These were not introduced in the new draft, they were just explained
better.
The Client Registration Endpoint has been (optionally) OAuth protected
all along. The Initial Registration Token is an authorization token (not
authentication) used to access that protected resource.
The Client Configuration Endpoint has been fully OAuth protected all
along. The Registration Access Token is (and has been) an authorization
token (not authentication) that is used to access that protected resource.
The fact that extensions and profiles of the DynReg spec are also doing
other things with it in addition to the authorization is completely out
of scope for the base.
-- Justin
On 05/30/2013 12:02 PM, Phil Hunt wrote:
Seriously. The new dyn reg draft introduces two new tokens. The initial reg
token and the registration access token.
As for the latter, the reg access token, my understanding is it has nothing to
do with an access token. It is issued *after* registration to allow reg
updates. Right? I know some are confused about this.
Phil
On 2013-05-30, at 8:52, Phil Hunt <phil.h...@oracle.com> wrote:
No different issue. I was concerned about the initial client assertion being
passed in as authen cred. It is a signed set of client reg metadata.
See we are confused. Hence my worry. :-)
Phil
On 2013-05-30, at 8:48, John Bradley <ve7...@ve7jtb.com> wrote:
I think Phil also had some processing reason why a Token endpoint or RS
wouldn't want to tale the authentication as a header, as the processing was
easier with them as parameters as they are potentially available to different
parts of the stack. That may have been mostly around RS, but the principal
may apply to the token endpoint as well.
On 2013-05-30, at 10:21 AM, Justin Richer <jric...@mitre.org> wrote:
"client_secret_post vs client_secret_basic"
BASIC and POST are essentially the same just different ways to send the client
secret.
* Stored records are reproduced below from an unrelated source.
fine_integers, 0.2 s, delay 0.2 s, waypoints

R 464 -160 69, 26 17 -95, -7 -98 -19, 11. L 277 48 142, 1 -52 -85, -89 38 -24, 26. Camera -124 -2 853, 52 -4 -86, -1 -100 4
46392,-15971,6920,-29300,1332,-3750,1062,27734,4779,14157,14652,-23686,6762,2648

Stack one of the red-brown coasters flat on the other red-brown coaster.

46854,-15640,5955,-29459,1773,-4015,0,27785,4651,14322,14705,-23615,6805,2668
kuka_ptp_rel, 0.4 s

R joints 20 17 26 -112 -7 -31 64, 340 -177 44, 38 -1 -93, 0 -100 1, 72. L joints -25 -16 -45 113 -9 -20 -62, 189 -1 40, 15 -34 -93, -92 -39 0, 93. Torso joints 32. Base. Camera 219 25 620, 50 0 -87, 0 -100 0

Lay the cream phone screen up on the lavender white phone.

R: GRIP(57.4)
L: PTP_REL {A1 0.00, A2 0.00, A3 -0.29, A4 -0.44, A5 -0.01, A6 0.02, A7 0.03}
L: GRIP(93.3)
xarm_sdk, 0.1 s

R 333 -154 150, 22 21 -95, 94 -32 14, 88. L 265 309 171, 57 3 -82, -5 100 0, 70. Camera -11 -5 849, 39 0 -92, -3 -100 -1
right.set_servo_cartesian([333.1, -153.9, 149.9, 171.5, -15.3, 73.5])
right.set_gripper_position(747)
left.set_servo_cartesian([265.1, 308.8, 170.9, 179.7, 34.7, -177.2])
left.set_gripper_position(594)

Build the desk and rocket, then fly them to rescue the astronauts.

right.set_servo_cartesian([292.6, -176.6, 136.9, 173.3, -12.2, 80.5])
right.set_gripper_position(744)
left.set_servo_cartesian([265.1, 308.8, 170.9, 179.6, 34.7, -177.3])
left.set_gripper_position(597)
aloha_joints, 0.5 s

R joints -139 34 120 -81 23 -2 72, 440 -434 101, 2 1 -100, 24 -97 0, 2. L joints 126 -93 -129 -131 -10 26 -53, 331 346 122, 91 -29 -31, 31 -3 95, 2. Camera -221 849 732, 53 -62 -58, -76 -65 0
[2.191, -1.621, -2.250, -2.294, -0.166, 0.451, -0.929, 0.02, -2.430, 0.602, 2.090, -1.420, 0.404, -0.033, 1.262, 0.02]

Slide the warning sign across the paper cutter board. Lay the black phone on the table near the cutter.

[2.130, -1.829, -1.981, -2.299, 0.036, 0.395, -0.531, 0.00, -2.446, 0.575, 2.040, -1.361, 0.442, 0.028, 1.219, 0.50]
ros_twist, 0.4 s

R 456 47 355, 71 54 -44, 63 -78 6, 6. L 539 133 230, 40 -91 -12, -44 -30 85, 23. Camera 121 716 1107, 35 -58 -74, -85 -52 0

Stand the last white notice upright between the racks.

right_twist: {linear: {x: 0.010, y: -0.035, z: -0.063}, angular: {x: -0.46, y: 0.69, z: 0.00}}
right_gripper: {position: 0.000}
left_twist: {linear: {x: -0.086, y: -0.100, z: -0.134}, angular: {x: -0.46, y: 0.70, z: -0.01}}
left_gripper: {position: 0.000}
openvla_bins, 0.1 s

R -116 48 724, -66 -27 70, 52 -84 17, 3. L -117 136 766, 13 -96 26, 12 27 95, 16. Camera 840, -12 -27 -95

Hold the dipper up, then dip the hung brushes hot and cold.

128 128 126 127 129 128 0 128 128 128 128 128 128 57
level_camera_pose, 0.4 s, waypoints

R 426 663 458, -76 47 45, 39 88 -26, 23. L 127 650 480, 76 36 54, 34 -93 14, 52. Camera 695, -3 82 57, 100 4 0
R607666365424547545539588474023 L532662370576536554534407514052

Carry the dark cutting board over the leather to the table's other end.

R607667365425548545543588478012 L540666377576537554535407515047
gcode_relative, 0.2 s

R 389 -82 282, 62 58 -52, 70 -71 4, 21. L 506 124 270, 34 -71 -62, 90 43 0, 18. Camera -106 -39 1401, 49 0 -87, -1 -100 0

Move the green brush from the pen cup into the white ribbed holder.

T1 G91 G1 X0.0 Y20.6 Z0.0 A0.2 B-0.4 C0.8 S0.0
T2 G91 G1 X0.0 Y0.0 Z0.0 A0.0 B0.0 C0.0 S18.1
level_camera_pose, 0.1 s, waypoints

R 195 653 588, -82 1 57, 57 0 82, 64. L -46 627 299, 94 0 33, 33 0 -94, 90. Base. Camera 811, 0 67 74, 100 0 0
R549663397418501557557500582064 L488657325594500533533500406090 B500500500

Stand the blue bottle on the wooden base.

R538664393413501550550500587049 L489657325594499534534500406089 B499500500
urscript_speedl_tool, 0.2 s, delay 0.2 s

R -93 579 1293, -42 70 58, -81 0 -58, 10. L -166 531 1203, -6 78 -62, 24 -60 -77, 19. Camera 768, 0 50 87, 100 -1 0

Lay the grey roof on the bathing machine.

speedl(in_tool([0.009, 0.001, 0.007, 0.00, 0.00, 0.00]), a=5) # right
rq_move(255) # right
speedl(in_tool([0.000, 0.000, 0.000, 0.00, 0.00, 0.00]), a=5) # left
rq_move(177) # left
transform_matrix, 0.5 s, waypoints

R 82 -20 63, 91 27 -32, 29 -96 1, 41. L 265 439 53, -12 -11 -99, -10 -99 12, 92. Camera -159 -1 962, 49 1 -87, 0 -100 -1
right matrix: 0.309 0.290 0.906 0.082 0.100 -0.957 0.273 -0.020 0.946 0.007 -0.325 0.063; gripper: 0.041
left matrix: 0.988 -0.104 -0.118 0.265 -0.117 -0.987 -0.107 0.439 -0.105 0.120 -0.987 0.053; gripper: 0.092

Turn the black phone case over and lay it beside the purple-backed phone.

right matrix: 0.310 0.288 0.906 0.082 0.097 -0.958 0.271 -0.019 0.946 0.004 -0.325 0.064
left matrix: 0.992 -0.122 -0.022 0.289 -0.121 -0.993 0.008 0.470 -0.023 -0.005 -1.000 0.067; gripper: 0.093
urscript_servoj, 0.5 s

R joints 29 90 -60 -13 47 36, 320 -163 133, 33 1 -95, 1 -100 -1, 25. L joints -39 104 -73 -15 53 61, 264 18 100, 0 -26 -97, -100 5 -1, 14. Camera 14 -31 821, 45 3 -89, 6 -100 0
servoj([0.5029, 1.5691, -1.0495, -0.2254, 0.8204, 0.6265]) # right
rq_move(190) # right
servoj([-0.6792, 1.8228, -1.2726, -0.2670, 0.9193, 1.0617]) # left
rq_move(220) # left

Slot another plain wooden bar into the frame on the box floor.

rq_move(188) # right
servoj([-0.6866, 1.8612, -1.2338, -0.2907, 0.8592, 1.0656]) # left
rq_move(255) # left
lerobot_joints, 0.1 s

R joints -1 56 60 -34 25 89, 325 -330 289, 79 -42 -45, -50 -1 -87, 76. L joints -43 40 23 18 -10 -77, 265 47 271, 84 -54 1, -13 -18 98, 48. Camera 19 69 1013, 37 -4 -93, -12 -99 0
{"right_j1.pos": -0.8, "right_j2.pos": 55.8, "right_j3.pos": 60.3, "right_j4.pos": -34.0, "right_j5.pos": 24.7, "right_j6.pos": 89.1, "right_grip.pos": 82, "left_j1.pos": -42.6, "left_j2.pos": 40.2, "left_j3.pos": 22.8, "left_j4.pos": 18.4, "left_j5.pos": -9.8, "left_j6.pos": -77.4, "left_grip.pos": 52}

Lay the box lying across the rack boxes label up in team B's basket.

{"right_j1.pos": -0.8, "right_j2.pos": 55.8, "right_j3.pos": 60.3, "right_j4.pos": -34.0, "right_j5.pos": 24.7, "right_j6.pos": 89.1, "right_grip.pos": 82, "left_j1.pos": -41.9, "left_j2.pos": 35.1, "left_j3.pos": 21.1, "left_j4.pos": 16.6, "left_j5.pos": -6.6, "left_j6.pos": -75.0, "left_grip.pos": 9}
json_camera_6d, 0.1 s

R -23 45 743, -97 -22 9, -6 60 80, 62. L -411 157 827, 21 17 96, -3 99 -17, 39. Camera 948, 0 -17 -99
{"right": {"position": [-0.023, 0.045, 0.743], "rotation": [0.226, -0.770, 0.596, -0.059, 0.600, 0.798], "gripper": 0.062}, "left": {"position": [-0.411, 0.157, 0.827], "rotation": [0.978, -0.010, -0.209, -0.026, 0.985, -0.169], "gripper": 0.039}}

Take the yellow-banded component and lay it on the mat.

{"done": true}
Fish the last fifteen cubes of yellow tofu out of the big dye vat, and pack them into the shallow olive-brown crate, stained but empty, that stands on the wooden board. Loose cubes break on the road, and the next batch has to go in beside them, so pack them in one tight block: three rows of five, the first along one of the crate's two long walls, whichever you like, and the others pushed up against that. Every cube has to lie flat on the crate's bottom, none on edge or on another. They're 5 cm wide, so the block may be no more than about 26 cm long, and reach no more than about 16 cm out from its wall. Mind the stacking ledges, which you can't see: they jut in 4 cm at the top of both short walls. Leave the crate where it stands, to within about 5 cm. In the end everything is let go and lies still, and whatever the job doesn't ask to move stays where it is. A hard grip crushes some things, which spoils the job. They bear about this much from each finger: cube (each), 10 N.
If an authorization server supports both, both should work for any
client. So are both methods treated differently?
I agree, and this was one of my original arguments for making this field plural
(or plural-able), but there hasn't been WG support for that so far.
I'm not arguing to make it plural. I think the authentication method is just
"client_secret".
That was also an option that was brought up, but in the OIDC WG the
counter-argument was (as I recall) that the two are syntactically separate and
there's a desire to restrict to a single type, such as disabling
client_secret_post. Basically, to make it unambiguous.